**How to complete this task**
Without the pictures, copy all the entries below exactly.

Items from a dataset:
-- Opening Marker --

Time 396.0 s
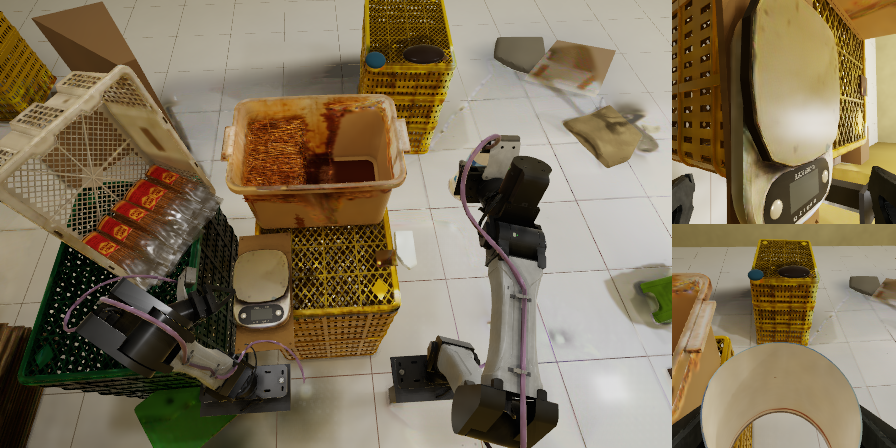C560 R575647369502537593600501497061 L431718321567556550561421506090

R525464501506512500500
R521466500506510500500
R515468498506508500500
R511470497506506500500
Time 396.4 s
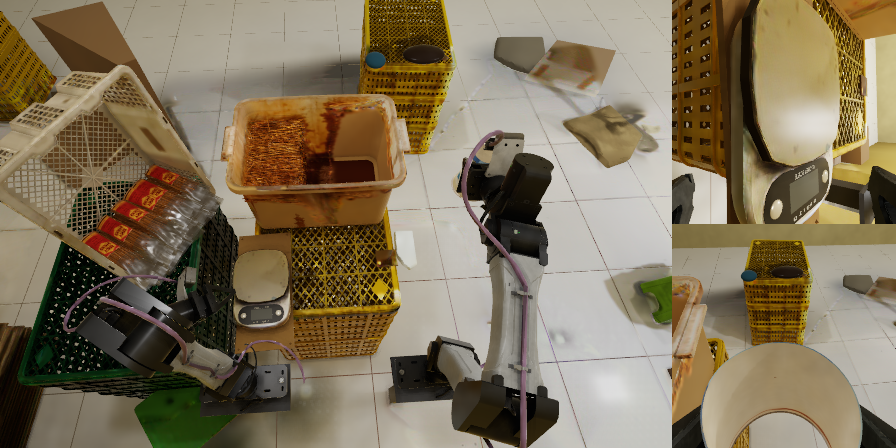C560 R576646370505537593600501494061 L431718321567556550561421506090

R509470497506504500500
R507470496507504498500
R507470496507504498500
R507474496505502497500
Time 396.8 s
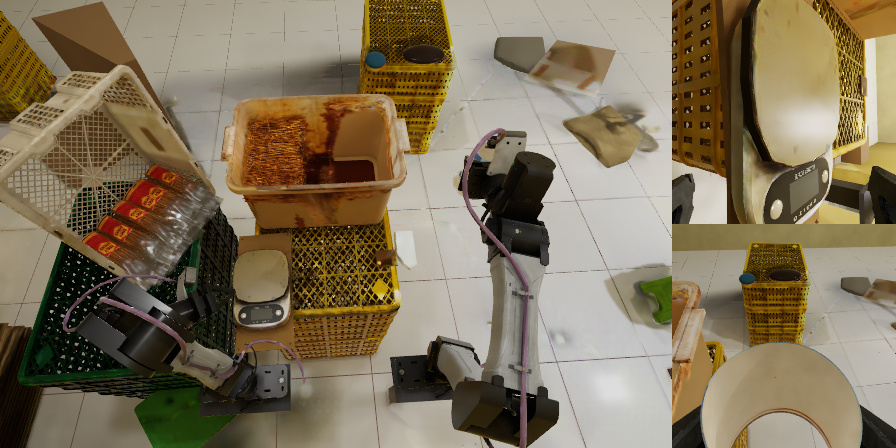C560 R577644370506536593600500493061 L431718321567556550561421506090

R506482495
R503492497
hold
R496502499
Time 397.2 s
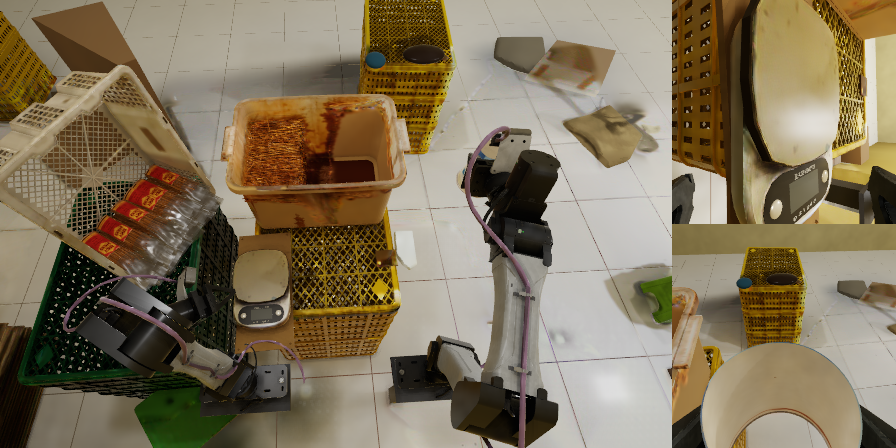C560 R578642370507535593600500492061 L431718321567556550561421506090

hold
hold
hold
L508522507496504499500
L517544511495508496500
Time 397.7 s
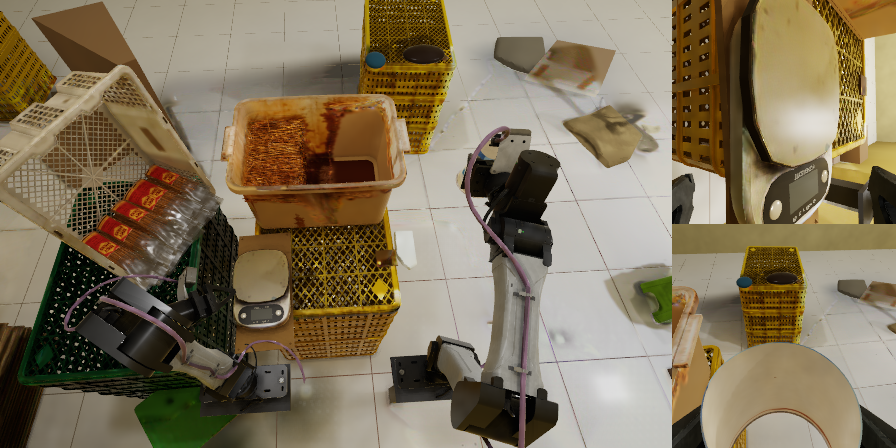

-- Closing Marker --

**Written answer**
Time 396.0 s
C560 R575647369502537593600501497061 L431718321567556550561421506090

R525464501506512500500
R521466500506510500500
R515468498506508500500
R511470497506506500500
Time 396.4 s
C560 R576646370505537593600501494061 L431718321567556550561421506090

R509470497506504500500
R507470496507504498500
R507470496507504498500
R507474496505502497500
Time 396.8 s
C560 R577644370506536593600500493061 L431718321567556550561421506090

R506482495
R503492497
hold
R496502499
Time 397.2 s
C560 R578642370507535593600500492061 L431718321567556550561421506090

hold
hold
hold
L508522507496504499500
L517544511495508496500
Time 397.7 s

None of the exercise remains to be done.